Vendor income receivable Cost of sales and SG&A expenses are partially offset by various forms of
consideration received from our vendors. This ‘‘vendor income’’ is earned for a variety of vendor-sponsored
programs, such as volume rebates, markdown allowances, promotions and advertising, as well as for our
compliance programs. We establish a receivable for the vendor income that is earned but not yet received.
Based on the agreements in place, this receivable is computed by estimating when we have completed our
performance and the amount earned. The majority of all year-end vendor income receivables are collected
within the following fiscal quarter. Vendor income is described further in Note 4.
Allowance for doubtful accounts When receivables are recorded, we recognize an allowance for doubtful
accounts in an amount equal to anticipated future write-offs. This allowance includes provisions for
uncollectible finance charges and other credit-related fees. We estimate future write-offs based on historical
experience of delinquencies, risk scores, aging trends and industry risk trends. Substantially all accounts
continue to accrue finance charges until they are written off. Accounts are automatically written off when they
become 180 days past due. Management believes the allowance for doubtful accounts is adequate to cover
anticipated losses in our credit card accounts receivable under current conditions; however, unexpected,
significant deterioration in any of the factors mentioned above or in general economic conditions could
materially change these expectations. We believe that the allowance recorded at January 31, 2009 is sufficient
to cover currently anticipated losses. Credit card receivables are described in Note 10.

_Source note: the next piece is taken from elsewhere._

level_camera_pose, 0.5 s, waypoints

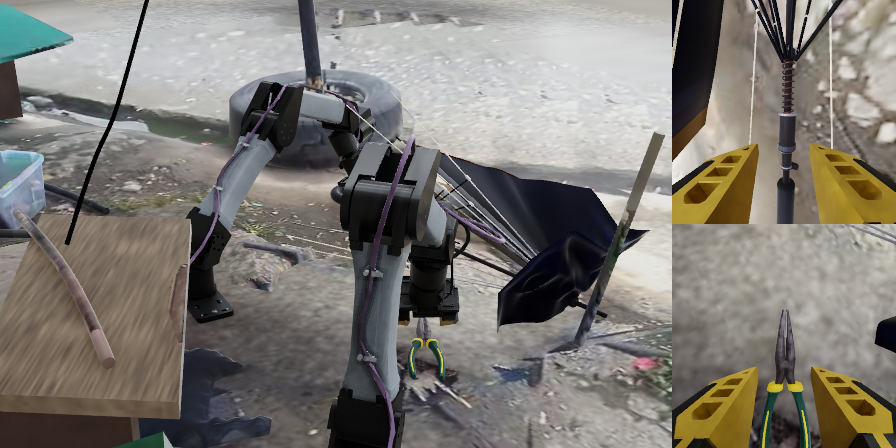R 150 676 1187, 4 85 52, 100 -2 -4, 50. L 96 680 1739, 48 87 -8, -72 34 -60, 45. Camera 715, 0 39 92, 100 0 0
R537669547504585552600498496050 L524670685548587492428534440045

Analysis of long-lived and intangible assets for impairment We review assets at the lowest level for which
there are identifiable cash flows, usually at the store level. An impairment loss on a long-lived and identifiable
intangible asset would be recognized when estimated undiscounted future cash flows from the operation and
disposition of the asset are less than the asset carrying amount. Goodwill is tested for impairment by
comparing its carrying value to a fair value estimated by discounted future cash flows. No material
impairments were recorded in 2008, 2007 or 2006 as a result of the tests performed.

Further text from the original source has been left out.